Sisi Gelap Kota Paris, Charles Baudelaire

Charles Baudelaire dikenal luas sebagai seorang penyair ulung. Walaupun, memang, di beberapa biografi disebutkan bahwa dia juga menulis beberapa cerita. Yang akan saya bahas berikut berjudul "Sisi Gelap Kota Paris", dengan sebuah keterangan di bawahnya yang berbunyi, "Tiga Puisi dalam Satu Prosa." 

Saya kurang paham dengan maksud dari "Tiga Puisi dalam Satu Prosa." Barangkali ini semacam kumpulan tiga puisi naratif, dan karena kenaratifannya tersebut dianggaplah karya ini sebagai sebuah prosa. 

Ketika membacanya, betul, "Sisi Gelap Kota Paris" terdiri atas tiga puisi (sekaligus kisah). Pertama berjudul "Badut Tua". Ya, setiap kisah mempunyai judul masing-masing. Kisah pertama ini bercerita tentang sebuah perayaan. Sesuai judulnya, badut-badut memenuhi perayaan itu sebagai sebuah hiburan. 

Saya tidak tahu pasti apakah yang disebut perayaan itu semacam pesta atau bukan. Namun, melihat keadaan yang diceritakan Baudelaire, saya rasa lebih mengarah ke sebuah sirkus. Bedanya, jika orang-orang sirkus bekerja bersama, bergotong royong, di cerita ini semua badut kerja sendiri-sendiri. Dalam hal ini mirip sekali dengan pasarmalam. 

Kerja sendiri-sendiri ini membuat sebuah perbedaan mencolok antara semua badut. Lebih tepatnya sebuah fenomena ketimpangan. Sebab terdapat beberapa badut yang terlihat begitu meriah, ceria, dan berkecukupan (secara penampilan). Tetapi terdapat pula satu badut (seorang tua) yang nampak begitu miskin, kelelahan, tak menghibur sama sekali. 

Keadaan badut-badut itu, tanpa saya sadari, membuat saya berpikir ulang mengenai ketimpangan yang ada di dunia nyata, yang lantas membikin saya bertanya-tanya, mengapa harus ada ketimpangan? mengapa harus ada yang miskin dan kaya?
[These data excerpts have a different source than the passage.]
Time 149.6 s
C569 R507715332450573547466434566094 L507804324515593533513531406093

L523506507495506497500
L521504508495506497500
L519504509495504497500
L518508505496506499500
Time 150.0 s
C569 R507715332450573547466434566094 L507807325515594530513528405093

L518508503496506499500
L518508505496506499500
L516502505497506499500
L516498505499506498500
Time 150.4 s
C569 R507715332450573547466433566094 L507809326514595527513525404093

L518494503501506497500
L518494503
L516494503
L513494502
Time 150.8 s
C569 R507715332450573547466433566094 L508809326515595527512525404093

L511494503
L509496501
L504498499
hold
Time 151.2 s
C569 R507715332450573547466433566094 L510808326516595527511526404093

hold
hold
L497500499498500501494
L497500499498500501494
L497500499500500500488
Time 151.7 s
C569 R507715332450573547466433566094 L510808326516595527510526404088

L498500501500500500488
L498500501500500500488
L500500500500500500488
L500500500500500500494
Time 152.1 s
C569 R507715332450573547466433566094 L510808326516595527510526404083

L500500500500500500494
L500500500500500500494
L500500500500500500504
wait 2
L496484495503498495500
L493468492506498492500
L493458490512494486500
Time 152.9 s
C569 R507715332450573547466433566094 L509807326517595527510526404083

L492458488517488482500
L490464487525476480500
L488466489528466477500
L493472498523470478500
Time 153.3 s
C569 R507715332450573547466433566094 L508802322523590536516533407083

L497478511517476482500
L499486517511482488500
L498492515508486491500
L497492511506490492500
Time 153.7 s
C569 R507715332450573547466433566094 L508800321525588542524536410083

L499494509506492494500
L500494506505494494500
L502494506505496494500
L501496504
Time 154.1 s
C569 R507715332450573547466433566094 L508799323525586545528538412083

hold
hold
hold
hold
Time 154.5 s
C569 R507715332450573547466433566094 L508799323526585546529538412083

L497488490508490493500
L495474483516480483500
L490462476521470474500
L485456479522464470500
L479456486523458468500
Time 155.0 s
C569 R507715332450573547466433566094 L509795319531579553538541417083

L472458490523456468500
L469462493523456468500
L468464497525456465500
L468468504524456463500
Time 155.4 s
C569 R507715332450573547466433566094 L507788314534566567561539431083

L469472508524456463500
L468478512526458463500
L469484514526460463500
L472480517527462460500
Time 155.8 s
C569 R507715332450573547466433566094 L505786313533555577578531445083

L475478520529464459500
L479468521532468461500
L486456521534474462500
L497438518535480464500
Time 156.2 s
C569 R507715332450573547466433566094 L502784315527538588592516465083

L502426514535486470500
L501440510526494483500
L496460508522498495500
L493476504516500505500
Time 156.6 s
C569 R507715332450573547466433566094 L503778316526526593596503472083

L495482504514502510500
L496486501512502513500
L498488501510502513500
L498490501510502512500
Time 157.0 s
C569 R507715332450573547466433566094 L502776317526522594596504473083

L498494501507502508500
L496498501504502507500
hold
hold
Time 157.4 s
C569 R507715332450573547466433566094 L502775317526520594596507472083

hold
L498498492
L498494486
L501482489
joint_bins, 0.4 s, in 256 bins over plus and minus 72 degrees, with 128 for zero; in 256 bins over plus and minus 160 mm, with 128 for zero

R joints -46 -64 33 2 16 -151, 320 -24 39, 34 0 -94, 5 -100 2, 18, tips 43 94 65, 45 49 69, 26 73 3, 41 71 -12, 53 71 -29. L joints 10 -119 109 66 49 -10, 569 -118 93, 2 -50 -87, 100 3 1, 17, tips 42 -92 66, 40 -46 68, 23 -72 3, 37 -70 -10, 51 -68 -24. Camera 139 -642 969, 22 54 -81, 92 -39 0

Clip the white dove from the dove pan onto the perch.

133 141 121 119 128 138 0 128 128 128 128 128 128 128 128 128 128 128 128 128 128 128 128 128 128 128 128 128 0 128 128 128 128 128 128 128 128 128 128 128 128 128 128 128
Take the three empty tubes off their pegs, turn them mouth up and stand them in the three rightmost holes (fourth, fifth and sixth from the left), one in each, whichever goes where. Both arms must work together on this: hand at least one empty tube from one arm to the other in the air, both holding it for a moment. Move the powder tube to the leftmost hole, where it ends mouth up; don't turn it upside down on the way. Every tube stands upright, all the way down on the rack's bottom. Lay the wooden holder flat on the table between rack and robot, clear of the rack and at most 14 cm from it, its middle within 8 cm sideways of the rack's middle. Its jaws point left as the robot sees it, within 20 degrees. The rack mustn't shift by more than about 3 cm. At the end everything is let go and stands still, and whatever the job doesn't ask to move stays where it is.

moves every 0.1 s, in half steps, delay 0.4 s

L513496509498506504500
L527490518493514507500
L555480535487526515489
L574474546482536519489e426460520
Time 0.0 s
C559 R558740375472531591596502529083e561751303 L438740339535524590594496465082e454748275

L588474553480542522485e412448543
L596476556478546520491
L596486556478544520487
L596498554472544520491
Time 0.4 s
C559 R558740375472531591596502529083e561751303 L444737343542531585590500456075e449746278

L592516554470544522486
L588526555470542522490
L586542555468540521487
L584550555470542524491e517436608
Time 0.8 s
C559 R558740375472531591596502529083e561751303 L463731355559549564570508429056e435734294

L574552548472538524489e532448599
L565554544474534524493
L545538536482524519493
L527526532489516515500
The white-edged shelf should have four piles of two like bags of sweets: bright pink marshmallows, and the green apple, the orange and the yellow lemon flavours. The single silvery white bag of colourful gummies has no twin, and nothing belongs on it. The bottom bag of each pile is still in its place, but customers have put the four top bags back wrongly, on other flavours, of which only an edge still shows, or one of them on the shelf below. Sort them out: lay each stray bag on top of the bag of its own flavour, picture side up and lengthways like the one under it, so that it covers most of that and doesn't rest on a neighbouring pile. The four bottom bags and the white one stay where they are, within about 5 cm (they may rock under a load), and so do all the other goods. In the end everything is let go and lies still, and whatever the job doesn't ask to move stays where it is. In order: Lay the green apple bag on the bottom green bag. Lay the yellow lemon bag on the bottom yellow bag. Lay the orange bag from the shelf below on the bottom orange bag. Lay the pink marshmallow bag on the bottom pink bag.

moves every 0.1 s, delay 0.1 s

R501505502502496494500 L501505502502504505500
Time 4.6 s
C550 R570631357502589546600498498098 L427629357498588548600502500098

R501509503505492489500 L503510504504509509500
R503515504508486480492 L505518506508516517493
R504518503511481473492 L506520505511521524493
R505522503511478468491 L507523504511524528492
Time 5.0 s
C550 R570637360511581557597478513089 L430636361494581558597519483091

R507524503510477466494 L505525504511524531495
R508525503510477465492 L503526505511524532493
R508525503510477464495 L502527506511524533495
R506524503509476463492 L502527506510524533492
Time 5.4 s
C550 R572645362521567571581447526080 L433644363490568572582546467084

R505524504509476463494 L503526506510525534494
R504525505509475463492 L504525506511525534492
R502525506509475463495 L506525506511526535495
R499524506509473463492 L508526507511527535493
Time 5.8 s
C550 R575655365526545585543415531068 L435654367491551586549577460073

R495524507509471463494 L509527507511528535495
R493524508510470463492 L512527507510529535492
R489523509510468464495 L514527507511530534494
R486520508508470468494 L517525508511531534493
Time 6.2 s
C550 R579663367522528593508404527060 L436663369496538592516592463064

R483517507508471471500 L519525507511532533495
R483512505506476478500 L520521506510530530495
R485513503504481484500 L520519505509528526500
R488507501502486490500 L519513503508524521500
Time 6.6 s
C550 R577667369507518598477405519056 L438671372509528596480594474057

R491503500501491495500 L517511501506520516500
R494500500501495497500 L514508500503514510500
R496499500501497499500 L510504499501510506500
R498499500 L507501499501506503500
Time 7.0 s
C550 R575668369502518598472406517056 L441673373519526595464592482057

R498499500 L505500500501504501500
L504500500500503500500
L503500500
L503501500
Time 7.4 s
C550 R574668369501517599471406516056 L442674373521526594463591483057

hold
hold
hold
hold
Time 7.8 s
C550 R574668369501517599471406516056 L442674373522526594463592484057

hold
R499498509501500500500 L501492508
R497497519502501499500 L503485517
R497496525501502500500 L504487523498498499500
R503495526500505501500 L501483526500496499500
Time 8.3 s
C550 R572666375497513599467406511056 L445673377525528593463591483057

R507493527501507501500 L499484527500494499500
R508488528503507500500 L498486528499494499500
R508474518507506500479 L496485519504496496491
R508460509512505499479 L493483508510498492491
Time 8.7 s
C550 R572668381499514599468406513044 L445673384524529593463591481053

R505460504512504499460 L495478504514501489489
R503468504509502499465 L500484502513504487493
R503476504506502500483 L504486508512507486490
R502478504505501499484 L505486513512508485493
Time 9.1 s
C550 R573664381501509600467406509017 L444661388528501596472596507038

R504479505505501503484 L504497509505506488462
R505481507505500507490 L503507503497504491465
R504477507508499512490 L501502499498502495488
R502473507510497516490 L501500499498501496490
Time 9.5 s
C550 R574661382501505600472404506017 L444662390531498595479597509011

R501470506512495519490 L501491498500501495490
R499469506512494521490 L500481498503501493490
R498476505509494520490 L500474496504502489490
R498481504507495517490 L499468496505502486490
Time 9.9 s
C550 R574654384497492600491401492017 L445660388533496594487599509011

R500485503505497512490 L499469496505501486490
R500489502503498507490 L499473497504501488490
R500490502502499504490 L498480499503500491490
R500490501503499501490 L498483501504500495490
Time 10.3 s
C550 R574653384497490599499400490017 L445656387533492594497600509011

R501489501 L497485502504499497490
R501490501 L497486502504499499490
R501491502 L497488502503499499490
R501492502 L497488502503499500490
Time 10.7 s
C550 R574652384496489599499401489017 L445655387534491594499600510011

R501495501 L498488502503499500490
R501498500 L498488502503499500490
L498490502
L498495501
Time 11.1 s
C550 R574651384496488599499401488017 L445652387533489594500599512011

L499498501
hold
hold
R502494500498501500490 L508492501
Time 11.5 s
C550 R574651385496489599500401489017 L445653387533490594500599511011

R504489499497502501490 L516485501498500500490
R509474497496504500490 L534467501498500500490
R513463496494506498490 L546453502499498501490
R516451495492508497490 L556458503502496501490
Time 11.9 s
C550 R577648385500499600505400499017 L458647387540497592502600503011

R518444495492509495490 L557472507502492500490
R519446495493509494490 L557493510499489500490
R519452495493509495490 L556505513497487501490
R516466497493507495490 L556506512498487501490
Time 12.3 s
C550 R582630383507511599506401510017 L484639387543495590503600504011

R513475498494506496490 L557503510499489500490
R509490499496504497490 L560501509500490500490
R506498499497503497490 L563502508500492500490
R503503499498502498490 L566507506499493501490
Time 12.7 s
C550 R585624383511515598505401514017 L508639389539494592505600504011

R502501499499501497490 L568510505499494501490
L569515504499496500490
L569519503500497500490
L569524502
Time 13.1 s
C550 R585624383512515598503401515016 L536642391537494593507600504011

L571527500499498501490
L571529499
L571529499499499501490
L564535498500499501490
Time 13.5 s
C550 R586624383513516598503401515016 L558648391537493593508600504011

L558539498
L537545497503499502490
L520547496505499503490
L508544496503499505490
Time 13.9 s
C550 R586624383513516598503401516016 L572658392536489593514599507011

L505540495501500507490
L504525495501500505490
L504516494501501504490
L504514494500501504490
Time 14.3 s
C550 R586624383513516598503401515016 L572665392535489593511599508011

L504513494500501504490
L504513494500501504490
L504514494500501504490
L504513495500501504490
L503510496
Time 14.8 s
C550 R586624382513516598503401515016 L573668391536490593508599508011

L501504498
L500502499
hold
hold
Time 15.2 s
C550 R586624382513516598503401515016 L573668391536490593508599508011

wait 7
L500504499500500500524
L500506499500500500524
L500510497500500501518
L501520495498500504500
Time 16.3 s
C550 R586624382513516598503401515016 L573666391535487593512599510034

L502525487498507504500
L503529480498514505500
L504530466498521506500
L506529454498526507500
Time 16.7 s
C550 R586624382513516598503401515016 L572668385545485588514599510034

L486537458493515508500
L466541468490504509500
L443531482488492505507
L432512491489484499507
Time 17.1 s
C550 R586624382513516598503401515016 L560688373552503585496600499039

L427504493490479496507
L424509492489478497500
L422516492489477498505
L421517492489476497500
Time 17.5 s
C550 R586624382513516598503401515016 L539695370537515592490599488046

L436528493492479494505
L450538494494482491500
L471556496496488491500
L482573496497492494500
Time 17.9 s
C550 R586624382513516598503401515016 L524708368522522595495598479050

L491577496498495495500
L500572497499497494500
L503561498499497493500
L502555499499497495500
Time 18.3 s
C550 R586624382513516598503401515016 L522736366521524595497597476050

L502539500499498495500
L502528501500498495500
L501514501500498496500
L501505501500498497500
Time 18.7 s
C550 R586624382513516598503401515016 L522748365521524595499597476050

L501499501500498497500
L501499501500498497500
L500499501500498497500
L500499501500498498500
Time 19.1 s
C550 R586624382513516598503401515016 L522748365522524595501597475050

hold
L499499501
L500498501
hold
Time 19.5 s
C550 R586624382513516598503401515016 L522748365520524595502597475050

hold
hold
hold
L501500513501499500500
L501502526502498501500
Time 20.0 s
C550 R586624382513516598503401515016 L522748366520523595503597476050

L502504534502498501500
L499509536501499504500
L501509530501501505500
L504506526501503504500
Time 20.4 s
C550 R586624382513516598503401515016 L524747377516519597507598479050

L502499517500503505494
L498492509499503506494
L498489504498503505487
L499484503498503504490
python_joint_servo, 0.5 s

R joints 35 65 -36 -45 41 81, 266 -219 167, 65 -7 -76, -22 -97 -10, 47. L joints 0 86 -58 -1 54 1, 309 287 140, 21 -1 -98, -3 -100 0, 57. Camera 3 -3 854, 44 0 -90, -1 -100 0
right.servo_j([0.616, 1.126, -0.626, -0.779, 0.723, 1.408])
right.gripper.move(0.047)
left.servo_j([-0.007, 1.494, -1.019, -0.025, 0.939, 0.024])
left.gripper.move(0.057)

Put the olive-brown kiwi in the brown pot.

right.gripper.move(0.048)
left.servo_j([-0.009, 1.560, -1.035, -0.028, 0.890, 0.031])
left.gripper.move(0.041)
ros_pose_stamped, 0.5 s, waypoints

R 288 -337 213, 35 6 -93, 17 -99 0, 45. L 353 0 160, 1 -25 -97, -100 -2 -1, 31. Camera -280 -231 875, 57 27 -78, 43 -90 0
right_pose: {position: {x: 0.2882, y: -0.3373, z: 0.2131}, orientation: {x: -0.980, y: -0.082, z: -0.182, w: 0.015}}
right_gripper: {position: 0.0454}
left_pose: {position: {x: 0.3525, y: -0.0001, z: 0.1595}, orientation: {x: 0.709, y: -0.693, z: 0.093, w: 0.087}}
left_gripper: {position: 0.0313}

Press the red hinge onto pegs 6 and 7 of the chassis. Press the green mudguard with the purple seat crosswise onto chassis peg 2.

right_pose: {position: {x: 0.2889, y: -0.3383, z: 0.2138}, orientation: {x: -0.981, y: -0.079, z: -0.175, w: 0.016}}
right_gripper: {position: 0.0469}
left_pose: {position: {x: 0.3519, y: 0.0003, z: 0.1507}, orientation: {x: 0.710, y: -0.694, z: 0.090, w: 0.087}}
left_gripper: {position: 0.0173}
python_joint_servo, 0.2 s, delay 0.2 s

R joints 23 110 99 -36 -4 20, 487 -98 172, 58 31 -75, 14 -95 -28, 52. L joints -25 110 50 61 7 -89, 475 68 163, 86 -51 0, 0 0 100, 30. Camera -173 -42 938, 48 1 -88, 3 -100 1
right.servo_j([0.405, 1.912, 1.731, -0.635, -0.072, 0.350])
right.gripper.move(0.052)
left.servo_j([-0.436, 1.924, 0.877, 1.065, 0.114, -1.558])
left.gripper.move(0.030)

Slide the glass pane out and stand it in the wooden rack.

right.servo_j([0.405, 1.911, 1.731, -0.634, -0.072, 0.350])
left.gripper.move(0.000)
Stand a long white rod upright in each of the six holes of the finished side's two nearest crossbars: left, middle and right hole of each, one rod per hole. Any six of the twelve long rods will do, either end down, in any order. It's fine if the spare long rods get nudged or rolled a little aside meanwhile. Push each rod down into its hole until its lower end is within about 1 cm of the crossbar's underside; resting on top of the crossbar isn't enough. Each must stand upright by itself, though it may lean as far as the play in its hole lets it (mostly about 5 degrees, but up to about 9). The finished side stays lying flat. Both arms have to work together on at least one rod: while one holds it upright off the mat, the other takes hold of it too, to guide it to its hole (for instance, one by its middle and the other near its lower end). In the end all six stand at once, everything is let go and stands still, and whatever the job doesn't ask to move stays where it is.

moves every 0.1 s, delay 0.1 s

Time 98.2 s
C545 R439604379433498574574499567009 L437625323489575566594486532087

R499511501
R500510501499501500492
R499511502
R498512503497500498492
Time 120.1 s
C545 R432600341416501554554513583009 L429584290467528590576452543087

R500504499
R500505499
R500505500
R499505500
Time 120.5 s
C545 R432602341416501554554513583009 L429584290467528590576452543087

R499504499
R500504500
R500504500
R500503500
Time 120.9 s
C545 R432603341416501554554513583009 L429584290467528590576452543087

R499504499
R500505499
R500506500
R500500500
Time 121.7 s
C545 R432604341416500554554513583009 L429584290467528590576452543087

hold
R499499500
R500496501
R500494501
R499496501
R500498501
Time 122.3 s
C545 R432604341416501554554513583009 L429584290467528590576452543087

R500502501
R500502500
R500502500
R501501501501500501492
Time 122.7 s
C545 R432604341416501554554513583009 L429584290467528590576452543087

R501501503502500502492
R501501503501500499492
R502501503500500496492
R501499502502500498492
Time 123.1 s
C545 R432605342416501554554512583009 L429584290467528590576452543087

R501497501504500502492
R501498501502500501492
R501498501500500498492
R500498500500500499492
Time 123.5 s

Mengapa semua orang saling berbagi saja? Bukankah kekayaan di bumi ini akan cukup bila sekalipun dibagi-bagi ke semua orang? Mengapa masih ada yang kelaparan? Ya, tapi mau bagaimana lagi. Beberapa orang tak menghendaki saling berbagi.

Baudelaire memang cermat melihat peristiwa sekecil itu untuk dia gunakan sebagai bahan olok-olok terhadap kehidupan manusia itu sendiri. 

Begitupun dengan kisah yang kedua, berjudul "Mainan si Bocah". Lagi-lagi ketimpangan menjadi tema menarik bagi Baudelaire. Ada dua orang bocah yang sangat berlainan. Yang satu dapat bermain dengan mainan-mainan mahal yang hebat. Yang lain hanya bisa bermain dengan mainan buatan sendiri yang jelek. 

Syukurnya, ketimpangan di kisah kedua ini dapat bersatu (melebur) oleh toleransi mereka, kebersamaan yang mereka ciptakan sendiri. Seolah sekat ketimpangan yang menciptakan perbedaan di antara mereka hanyalah ilusi. 

Cerita terakhir, dari yang saya tangkap, menyangkut perihal dampak pergaulan bebas di Prancis. Seperti kebanyakan anak muda di zaman modern, mereka terpapar obat-obatan, minuman keras. Dan depresi yang menghantui mereka, selalu mendorong mereka agar gantung diri. Dibuatlah keputusan oleh sang bocah ini, dia harus gantung diri. 

Cerita ini berjudul "Jubah". Setelah kematian bocah itu, jubahnya menjadi sangat berharga bagi beberapa orang. Mereka menyebutnya dengan 'jubah suci'. Saya jadi bingung, lebih tepatnya heran, apa di Eropa masyarakatnya juga mengenal kepercayaan mistis kepada hal-hal yang bersifat bendawi seperti yang saya jumpai di tempat tinggal saya? Bisa jadi. 

Yang Baudelaire sampaikan melalui judul kemudian ceritanya adalah setiap kota pasti memiliki sisi gelap. Yang sering kita lihat dari Paris sebagian besar adalah gemerlap dunia fashion, terutama di abad dua puluh satu ini. Juga kemewahan dan gaya hidup glamour. Setidaknya dengan cerita ini Baudelaire berusaha membuka mata kita, untuk menunjukkan bahwa ada bagian-bagian di Paris yang tak ditqerangi cahaya lentera modernisasi.